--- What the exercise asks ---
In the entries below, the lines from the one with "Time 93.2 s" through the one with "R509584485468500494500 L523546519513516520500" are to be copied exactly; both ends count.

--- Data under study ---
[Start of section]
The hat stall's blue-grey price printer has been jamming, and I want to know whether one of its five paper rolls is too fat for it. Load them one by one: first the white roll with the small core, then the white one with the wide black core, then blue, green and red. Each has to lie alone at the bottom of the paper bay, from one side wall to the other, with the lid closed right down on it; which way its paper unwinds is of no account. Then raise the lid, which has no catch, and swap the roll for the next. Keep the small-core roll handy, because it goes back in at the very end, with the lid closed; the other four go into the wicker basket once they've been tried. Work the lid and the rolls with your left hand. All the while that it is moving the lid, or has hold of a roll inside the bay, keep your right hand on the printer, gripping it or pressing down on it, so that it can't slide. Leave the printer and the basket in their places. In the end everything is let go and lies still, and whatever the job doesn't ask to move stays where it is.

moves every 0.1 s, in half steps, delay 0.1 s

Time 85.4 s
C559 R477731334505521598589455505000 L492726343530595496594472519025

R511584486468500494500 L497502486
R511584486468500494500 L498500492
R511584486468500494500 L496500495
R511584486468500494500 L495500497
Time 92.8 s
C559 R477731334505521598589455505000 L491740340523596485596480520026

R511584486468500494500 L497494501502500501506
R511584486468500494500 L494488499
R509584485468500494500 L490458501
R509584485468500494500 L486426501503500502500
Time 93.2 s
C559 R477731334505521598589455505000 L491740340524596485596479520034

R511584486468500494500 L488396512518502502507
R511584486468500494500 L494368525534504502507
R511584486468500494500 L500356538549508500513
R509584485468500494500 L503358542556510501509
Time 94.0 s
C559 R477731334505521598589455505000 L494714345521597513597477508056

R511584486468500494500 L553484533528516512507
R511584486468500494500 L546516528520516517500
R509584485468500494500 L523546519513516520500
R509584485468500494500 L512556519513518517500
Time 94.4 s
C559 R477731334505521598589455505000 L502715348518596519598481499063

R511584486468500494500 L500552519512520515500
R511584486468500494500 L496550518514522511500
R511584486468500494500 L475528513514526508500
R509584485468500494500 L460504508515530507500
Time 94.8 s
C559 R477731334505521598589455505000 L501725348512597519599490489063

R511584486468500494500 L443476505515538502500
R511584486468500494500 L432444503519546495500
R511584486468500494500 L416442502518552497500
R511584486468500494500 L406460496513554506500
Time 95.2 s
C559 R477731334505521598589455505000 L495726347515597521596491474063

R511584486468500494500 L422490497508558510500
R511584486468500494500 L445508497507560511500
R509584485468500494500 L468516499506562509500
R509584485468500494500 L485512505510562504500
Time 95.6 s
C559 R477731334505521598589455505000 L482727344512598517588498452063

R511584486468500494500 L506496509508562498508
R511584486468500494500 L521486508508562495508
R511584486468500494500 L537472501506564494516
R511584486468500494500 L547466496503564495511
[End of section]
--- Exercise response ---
Time 93.2 s
C559 R477731334505521598589455505000 L491740340524596485596479520034

R511584486468500494500 L488396512518502502507
R511584486468500494500 L494368525534504502507
R511584486468500494500 L500356538549508500513
R509584485468500494500 L503358542556510501509
Time 94.0 s
C559 R477731334505521598589455505000 L494714345521597513597477508056

R511584486468500494500 L553484533528516512507
R511584486468500494500 L546516528520516517500
R509584485468500494500 L523546519513516520500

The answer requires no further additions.